Ernstige congenitale neutropenie

congenitale neutropenie, ernstige congenitale, ernstige congenitale neutropenie, aantal neutrofielen, Bacteriële infecties, deze aandoening

Ernstige aangeboren neutropenie beschrijft deze aandoening perfect. Het is een aangeboren (wat betekent dat je daarmee wordt geboren) staat met ernstige neutropenie (gedefinieerd als aantal neutrofielen <500 cellen per microliter, vaak <200). Een specifieke vorm wordt Kostmann-syndroom genoemd. Het is een zeldzame aandoening die 2 – 3 mensen treft voor elke miljoen mensen.

Wat zijn de symptomen?

Symptomen beginnen over het algemeen kort na de geboorte.

Neutrofielen zijn een soort witte bloedcellen die bacteriële infecties bestrijden. Het aantal ernstig lage aantallen neutrofielen verhoogt uw risico op bacteriële infecties. Koorts is ook een veel voorkomend symptoom, maar dit komt door de infectie en niet door neutropenie. Geboorteafwijkingen worden over het algemeen niet gezien.

  • Otitis media (oorinfecties)
  • Cellulitis (huidinfectie)
  • Orale ulcera
  • Gingivitis (ontsteking van het tandvlees)

Hoe wordt het gediagnosticeerd?

Het is waarschijnlijk dat tijdens een van deze infecties uw arts een volledige bloedceltelling (CBC) krijgt. Ernstige neutropenie (<500 cellen / microliter) zou de enige getroffen bloedcel moeten zijn. De rode bloedcellen en bloedplaatjes moeten normaal zijn.
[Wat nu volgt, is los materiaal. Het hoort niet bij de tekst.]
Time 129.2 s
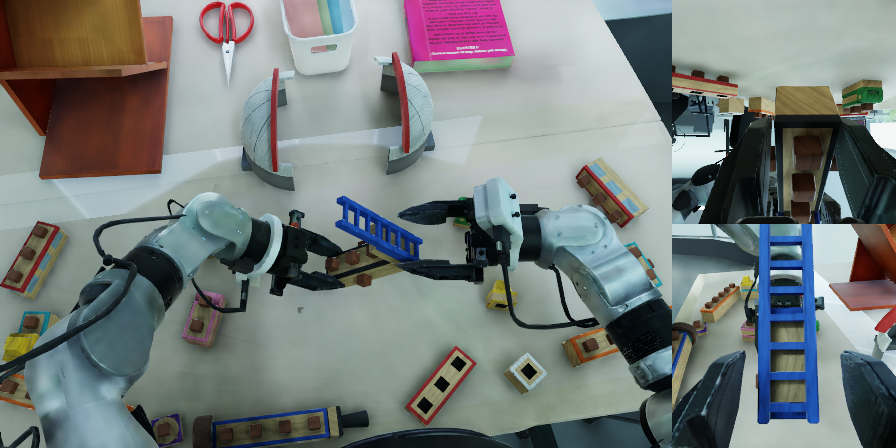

Meestal zijn de monocyten (een ander type witte bloedcel zal verhoogd zijn). Als meer dan één type bloedcel wordt aangetast, moeten andere diagnoses (zoals Shwachman Diamond Syndrome) worden overwogen.

Zodra de ernstige neutropenie is vastgesteld, kan uw arts overwegen u door te verwijzen naar een hematoloog, een arts die gespecialiseerd is in bloedaandoeningen.
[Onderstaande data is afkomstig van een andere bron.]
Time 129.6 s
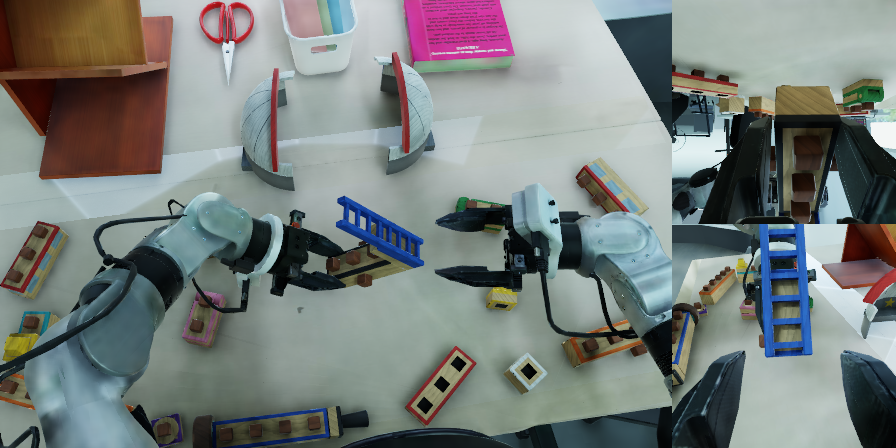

Aanvankelijk kunt u een CBC hebben die 2 – 3 keer per week wordt getrokken om de cyclische neutropenie (een meer goedaardige toestand) als oorzaak uit te sluiten.

De volgende stap is een beenmergbiopsie. Deze test omvat het verwijderen van een klein stukje bot uit je heup om het beenmerg te bepalen, het gebied waar witte bloedcellen worden gemaakt.
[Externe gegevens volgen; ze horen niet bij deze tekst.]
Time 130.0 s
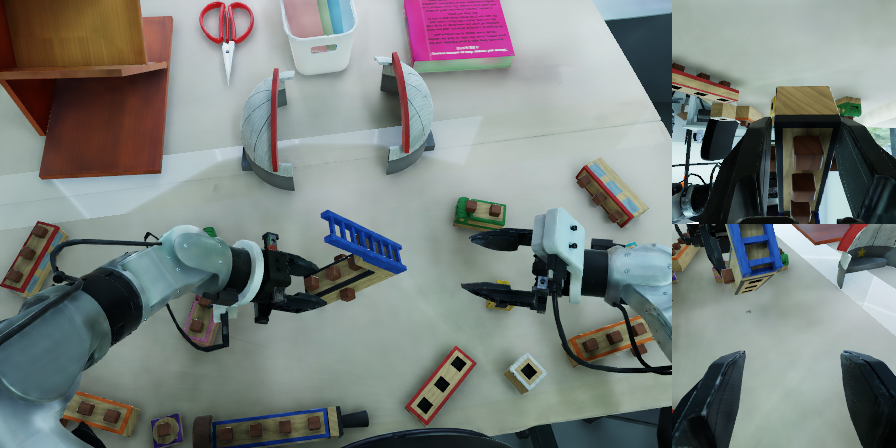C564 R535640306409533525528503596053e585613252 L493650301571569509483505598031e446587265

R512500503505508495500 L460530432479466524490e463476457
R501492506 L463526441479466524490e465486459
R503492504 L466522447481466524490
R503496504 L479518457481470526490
Bij ernstige congenitale neutropenie worden de cellen normaal aanvankelijk aangemaakt maar sterven ze op een gegeven moment voordat ze in de bloedbaan worden vrijgegeven.

Als uw beenmerg consistent is met ernstige congenitale neutropenie, zal uw arts waarschijnlijk genetische tests uitvoeren om de specifieke mutatie die u heeft te bepalen. Dit is belangrijk omdat het zal bepalen of en hoe u deze aandoening aan uw kinderen kunt doorgeven.

Wat zijn de behandelingen?

  • Granulocyte-koloniestimulerende factor (G-CSF of filgrastim): G-SCF wordt dagelijks als subcutane injectie (onder de huid) toegediend. Dit medicijn stimuleert de productie van beenmerg en rijping van neutrofielen. Het doel is om het aantal neutrofielen consequent op de normale waarde te brengen om infecties te voorkomen.
  • Beenmergtransplantatie: beenmergtransplantatie kan curatief zijn. Dit wordt meestal overwogen voor mensen met een slechte respons op G-CSF. Als u een beenmergtransplantatie van een broer of zus ontvangt, is het belangrijk om ervoor te zorgen dat ze geen mildere vorm van ernstige congenitale neutropenie hebben.
  • Antibiotica: als u ernstige congenitale neutropenie heeft en koorts ontwikkelt, dient u onmiddellijk medische hulp in te roepen. Koorts is mogelijk het enige symptoom van een ernstige infectie. Bloedonderzoek moet worden verzonden om een ​​mogelijke oorzaak van een infectie te identificeren. Gedurende deze tijd zul je op IV (via de ader) antibiotica worden geplaatst voor het geval je een infectie hebt.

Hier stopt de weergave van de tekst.